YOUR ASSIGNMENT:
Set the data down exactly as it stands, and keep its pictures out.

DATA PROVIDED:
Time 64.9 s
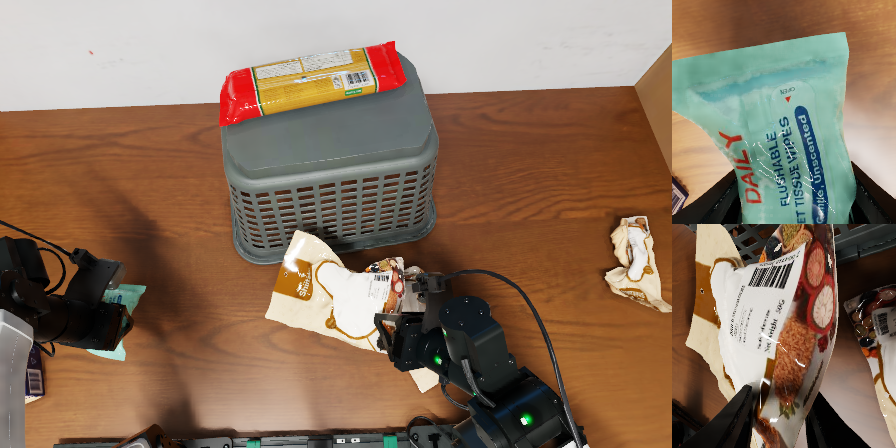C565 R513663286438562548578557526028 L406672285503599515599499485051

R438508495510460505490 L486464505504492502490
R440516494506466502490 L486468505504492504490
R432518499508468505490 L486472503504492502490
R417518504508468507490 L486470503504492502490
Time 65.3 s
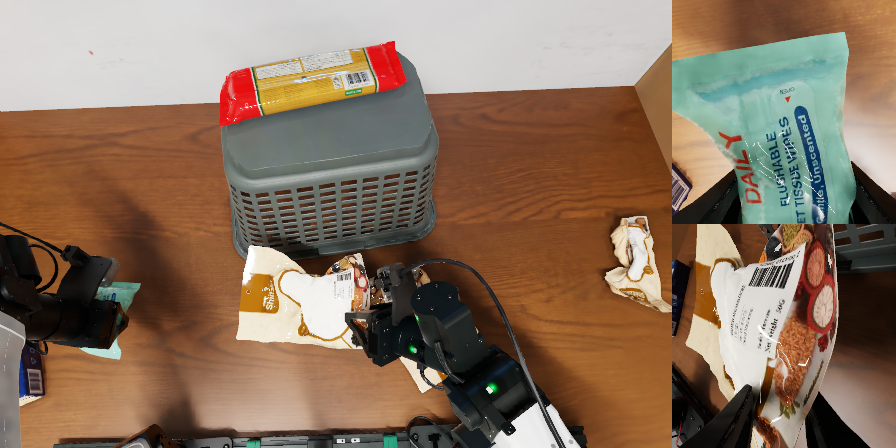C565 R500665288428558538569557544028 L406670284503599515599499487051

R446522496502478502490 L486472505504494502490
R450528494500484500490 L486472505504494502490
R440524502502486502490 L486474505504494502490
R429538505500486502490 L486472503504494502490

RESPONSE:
Time 64.9 s
C565 R513663286438562548578557526028 L406672285503599515599499485051

R438508495510460505490 L486464505504492502490
R440516494506466502490 L486468505504492504490
R432518499508468505490 L486472503504492502490
R417518504508468507490 L486470503504492502490
Time 65.3 s
C565 R500665288428558538569557544028 L406670284503599515599499487051

R446522496502478502490 L486472505504494502490
R450528494500484500490 L486472505504494502490
R440524502502486502490 L486474505504494502490
R429538505500486502490 L486472503504494502490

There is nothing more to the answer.